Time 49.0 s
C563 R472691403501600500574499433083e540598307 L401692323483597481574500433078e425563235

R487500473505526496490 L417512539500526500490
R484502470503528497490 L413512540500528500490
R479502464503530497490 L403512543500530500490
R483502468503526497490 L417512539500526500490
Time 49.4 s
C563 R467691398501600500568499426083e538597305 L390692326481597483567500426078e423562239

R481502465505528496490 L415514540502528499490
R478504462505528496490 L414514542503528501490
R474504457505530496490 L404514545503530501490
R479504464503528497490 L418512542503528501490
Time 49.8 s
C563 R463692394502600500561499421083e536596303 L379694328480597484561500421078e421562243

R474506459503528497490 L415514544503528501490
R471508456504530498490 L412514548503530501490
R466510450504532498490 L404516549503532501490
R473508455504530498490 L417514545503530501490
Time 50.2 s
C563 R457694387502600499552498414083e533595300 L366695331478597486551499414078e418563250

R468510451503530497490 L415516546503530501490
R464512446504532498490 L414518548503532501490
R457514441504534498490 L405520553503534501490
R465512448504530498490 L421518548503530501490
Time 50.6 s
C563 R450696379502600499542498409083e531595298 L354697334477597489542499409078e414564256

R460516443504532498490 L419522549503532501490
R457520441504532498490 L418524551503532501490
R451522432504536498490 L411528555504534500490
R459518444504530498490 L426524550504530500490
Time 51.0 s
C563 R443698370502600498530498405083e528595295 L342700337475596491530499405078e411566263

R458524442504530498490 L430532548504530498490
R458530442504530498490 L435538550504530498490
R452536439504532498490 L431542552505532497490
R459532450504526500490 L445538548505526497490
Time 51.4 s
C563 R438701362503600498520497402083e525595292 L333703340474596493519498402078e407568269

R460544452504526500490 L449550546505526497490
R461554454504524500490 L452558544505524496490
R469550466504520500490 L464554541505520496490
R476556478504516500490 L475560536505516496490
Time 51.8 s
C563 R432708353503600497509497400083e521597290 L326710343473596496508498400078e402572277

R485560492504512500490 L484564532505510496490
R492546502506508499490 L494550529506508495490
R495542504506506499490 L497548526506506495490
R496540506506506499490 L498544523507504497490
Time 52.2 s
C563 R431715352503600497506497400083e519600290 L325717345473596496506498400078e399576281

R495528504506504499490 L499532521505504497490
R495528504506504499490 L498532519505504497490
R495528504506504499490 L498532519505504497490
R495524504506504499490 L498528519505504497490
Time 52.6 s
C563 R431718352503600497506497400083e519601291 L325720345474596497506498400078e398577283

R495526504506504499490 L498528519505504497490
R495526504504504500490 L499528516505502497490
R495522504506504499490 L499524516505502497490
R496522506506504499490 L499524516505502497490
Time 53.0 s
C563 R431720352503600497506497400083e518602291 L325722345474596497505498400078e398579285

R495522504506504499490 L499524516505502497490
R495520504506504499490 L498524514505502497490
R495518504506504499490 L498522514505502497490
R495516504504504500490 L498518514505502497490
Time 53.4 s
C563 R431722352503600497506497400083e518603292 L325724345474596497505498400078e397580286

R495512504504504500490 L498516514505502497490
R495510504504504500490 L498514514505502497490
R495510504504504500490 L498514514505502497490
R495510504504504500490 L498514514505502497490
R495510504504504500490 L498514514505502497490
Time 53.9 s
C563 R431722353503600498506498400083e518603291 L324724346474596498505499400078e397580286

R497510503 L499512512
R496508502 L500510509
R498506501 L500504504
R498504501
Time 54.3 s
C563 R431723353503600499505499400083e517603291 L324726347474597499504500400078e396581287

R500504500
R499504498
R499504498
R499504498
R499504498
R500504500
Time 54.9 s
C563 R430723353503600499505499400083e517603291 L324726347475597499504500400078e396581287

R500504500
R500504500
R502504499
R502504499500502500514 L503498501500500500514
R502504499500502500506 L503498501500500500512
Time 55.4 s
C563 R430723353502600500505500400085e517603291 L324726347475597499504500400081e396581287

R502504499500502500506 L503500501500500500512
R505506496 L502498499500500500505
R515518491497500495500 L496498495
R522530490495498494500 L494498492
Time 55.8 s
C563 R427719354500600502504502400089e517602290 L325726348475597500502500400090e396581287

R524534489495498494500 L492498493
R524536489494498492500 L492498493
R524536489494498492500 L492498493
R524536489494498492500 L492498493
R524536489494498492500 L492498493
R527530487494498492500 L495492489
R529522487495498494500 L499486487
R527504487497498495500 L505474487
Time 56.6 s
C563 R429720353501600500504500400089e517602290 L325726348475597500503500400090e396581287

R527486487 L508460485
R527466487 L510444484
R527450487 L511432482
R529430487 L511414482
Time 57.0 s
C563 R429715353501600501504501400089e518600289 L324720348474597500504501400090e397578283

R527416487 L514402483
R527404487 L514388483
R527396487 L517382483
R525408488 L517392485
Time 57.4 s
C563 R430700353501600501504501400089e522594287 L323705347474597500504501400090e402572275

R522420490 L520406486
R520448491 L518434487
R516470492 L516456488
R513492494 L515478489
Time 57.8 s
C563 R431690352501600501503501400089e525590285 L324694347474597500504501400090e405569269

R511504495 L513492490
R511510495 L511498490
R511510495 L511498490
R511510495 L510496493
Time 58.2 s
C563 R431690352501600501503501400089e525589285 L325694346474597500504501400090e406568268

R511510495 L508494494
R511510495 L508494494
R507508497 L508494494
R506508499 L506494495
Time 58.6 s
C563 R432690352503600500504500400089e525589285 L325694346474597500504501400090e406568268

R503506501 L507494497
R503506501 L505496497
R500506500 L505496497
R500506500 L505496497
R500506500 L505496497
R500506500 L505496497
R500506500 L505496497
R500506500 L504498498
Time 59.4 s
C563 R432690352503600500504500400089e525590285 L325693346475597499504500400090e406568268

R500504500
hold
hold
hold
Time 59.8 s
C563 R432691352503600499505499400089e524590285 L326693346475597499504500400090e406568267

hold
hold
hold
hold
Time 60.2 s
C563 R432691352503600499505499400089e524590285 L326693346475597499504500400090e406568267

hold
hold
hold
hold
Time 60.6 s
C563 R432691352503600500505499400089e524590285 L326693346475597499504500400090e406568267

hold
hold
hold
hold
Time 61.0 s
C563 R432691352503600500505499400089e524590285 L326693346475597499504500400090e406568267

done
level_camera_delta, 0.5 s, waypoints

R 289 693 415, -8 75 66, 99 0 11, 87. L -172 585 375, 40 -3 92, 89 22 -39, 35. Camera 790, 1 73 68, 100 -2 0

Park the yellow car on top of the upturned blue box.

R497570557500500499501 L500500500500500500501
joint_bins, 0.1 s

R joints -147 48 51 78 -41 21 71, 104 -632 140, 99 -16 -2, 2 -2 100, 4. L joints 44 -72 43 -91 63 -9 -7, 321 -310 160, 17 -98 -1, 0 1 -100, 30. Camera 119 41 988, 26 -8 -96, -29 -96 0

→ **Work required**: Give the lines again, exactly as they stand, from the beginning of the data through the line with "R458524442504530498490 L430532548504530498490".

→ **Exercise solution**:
Time 49.0 s
C563 R472691403501600500574499433083e540598307 L401692323483597481574500433078e425563235

R487500473505526496490 L417512539500526500490
R484502470503528497490 L413512540500528500490
R479502464503530497490 L403512543500530500490
R483502468503526497490 L417512539500526500490
Time 49.4 s
C563 R467691398501600500568499426083e538597305 L390692326481597483567500426078e423562239

R481502465505528496490 L415514540502528499490
R478504462505528496490 L414514542503528501490
R474504457505530496490 L404514545503530501490
R479504464503528497490 L418512542503528501490
Time 49.8 s
C563 R463692394502600500561499421083e536596303 L379694328480597484561500421078e421562243

R474506459503528497490 L415514544503528501490
R471508456504530498490 L412514548503530501490
R466510450504532498490 L404516549503532501490
R473508455504530498490 L417514545503530501490
Time 50.2 s
C563 R457694387502600499552498414083e533595300 L366695331478597486551499414078e418563250

R468510451503530497490 L415516546503530501490
R464512446504532498490 L414518548503532501490
R457514441504534498490 L405520553503534501490
R465512448504530498490 L421518548503530501490
Time 50.6 s
C563 R450696379502600499542498409083e531595298 L354697334477597489542499409078e414564256

R460516443504532498490 L419522549503532501490
R457520441504532498490 L418524551503532501490
R451522432504536498490 L411528555504534500490
R459518444504530498490 L426524550504530500490
Time 51.0 s
C563 R443698370502600498530498405083e528595295 L342700337475596491530499405078e411566263

R458524442504530498490 L430532548504530498490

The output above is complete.